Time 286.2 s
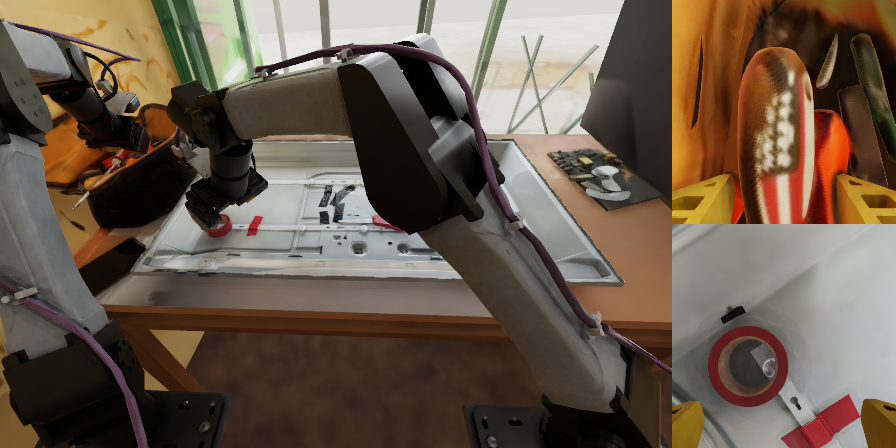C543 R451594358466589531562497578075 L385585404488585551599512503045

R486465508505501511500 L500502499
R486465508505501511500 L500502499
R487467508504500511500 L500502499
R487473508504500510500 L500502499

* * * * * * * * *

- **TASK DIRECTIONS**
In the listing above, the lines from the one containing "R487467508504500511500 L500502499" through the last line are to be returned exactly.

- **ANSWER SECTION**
R487467508504500511500 L500502499
R487473508504500510500 L500502499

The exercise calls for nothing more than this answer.